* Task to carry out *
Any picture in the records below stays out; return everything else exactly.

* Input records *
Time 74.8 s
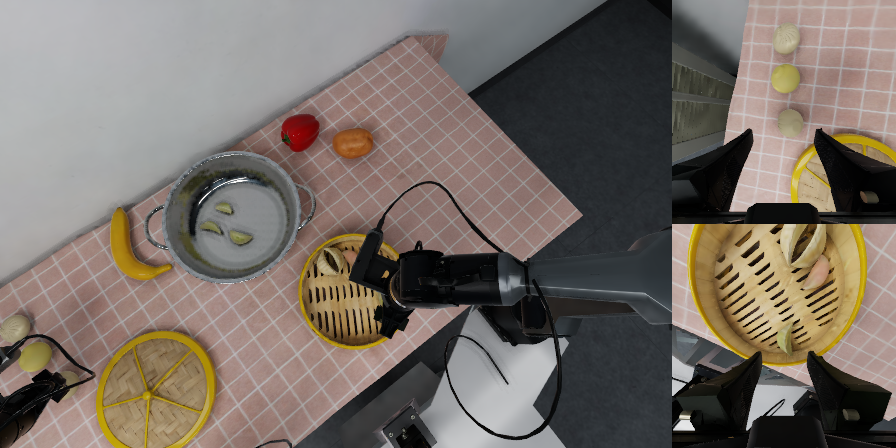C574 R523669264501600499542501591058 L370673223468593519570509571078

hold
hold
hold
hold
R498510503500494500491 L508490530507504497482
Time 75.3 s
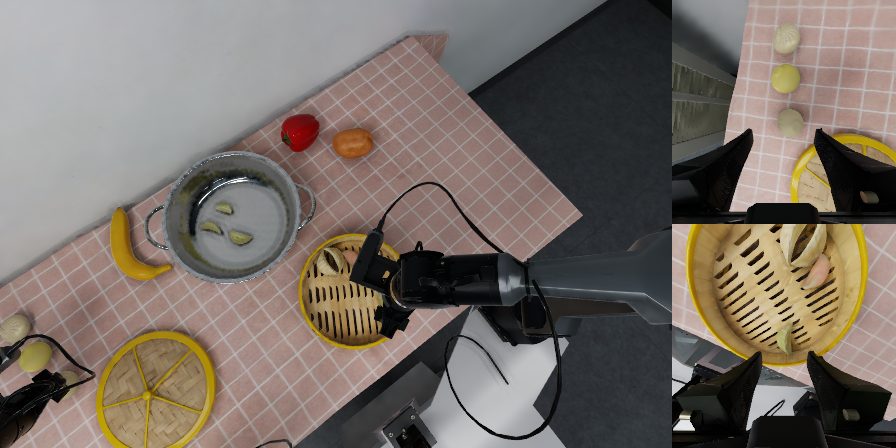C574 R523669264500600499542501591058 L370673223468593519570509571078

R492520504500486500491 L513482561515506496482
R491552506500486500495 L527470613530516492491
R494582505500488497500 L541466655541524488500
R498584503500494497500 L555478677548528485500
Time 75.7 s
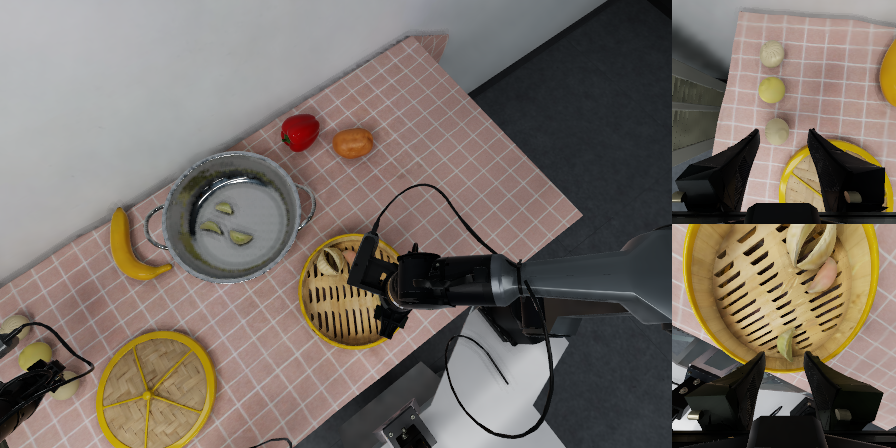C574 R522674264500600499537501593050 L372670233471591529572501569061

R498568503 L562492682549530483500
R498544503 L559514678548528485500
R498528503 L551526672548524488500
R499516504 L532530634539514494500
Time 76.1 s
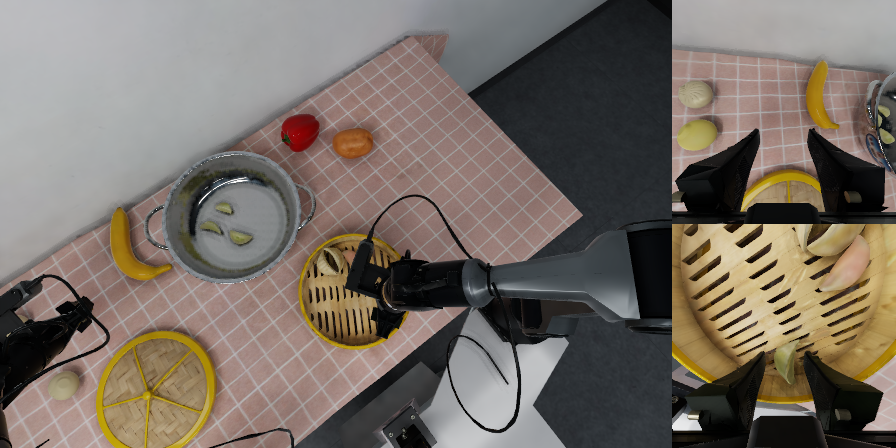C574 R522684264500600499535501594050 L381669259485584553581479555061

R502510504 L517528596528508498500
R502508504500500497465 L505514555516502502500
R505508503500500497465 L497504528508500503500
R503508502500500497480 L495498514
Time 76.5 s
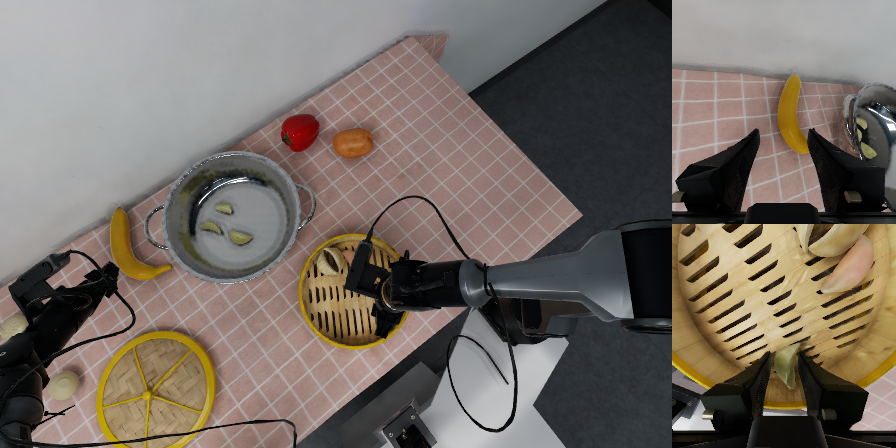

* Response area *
Time 74.8 s
C574 R523669264501600499542501591058 L370673223468593519570509571078

hold
hold
hold
hold
R498510503500494500491 L508490530507504497482
Time 75.3 s
C574 R523669264500600499542501591058 L370673223468593519570509571078

R492520504500486500491 L513482561515506496482
R491552506500486500495 L527470613530516492491
R494582505500488497500 L541466655541524488500
R498584503500494497500 L555478677548528485500
Time 75.7 s
C574 R522674264500600499537501593050 L372670233471591529572501569061

R498568503 L562492682549530483500
R498544503 L559514678548528485500
R498528503 L551526672548524488500
R499516504 L532530634539514494500
Time 76.1 s
C574 R522684264500600499535501594050 L381669259485584553581479555061

R502510504 L517528596528508498500
R502508504500500497465 L505514555516502502500
R505508503500500497465 L497504528508500503500
R503508502500500497480 L495498514
Time 76.5 s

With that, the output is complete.